Income tax in the Netherlands is filed through the Belastingdienst, usually online with a DigiD login. Most residents see a pre-filled return with wages, mortgage interest, and pension data already loaded, though everything still needs to be reviewed against your own records.

Taxes in the Netherlands for foreigners run through the same Belastingdienst system, with residency – not nationality – determining your filing obligations.

Tax snapshot (TY2025, filed in 2026)

Item Detail
Primary form Aangifte inkomstenbelasting (Form P, M, or C)
Tax year January 1 – December 31
Resident deadline May 1 (extension to September 1 on request)
Living abroad / M-form deadline July 1
Residency test Facts and circumstances (home, family, work, registration)
Top Box 1 rate (income tax + national insurance) 49.50%
Box 2 rate 24.5% / 31% (two-tier)
Box 3 rate 36% on deemed return
US filing obligation Form 1040 on worldwide income
Double-tax relief US–Netherlands treaty, FTC (Form 1116), FEIE (Form 2555)

 

Your annual Dutch income tax return is filed under the deadline rules summarized above, and our walkthrough of moving to the Netherlands from the US covers the registration steps that happen before the first return.

How Dutch tax residency works for Americans

You are a Dutch tax resident when the Netherlands is the center of your personal and economic life.
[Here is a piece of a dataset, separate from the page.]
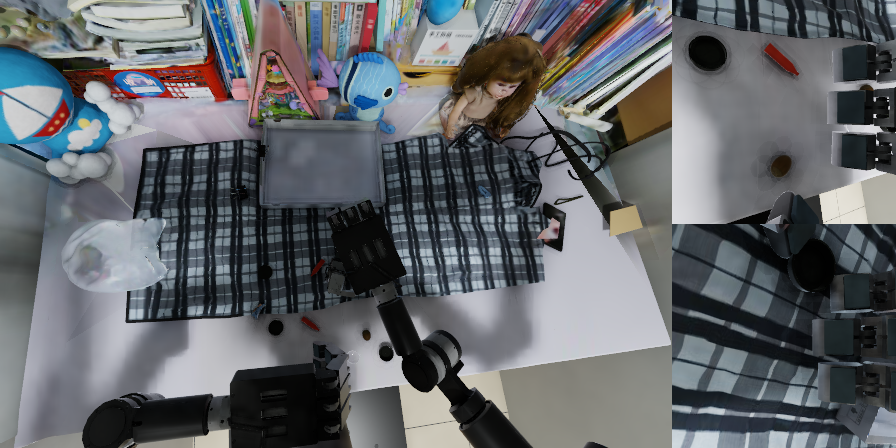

The 183-day shorthand you may have read elsewhere is incomplete – the Belastingdienst looks at a cluster of facts, and you can be treated as a resident from day one if those facts point to the Netherlands.

For taxation in the Netherlands, the tax authority generally weighs a permanent home in the Netherlands (owned or rented), registration with your gemeente and your BSN, where your spouse and children live, where your employment is based, where your bank and financial ties sit, your length of stay, and your stated intent to remain.
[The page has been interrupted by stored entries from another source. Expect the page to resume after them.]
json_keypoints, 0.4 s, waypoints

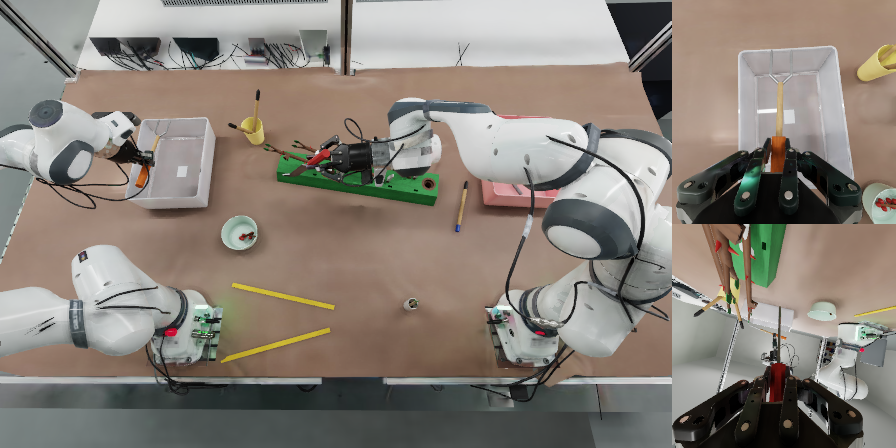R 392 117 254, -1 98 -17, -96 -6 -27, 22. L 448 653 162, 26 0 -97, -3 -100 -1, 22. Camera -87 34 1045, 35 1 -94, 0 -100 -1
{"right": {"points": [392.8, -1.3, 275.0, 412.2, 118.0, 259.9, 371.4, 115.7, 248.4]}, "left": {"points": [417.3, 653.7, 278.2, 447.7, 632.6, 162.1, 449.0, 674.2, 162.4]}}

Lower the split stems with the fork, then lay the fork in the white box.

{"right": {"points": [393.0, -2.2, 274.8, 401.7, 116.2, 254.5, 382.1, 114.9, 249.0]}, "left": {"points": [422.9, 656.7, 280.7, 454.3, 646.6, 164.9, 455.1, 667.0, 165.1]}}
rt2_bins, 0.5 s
This is what shapes the Netherlands' tax for foreigners in practice – two people with identical day-counts can land on different sides of the residency line based on home and family.

TFX client scenario: Jordan, an American on a Dutch employment contract, registered with the Amsterdam gemeente and moved his family in March. By July, he had spent only 120 days in the country, but he was treated as a Dutch resident from his arrival date – home, family, and job all sat in the Netherlands.

If you are treated as a resident in both countries under domestic law, the treaty's tiebreaker rules determine which country treats you as a resident for treaty purposes. Dual-resident treaty positions generally require Form 8833. US citizenship-based taxation rules still apply throughout.

Dutch tax residence rules for individuals are administered by the Belastingdienst on a facts-and-circumstances basis.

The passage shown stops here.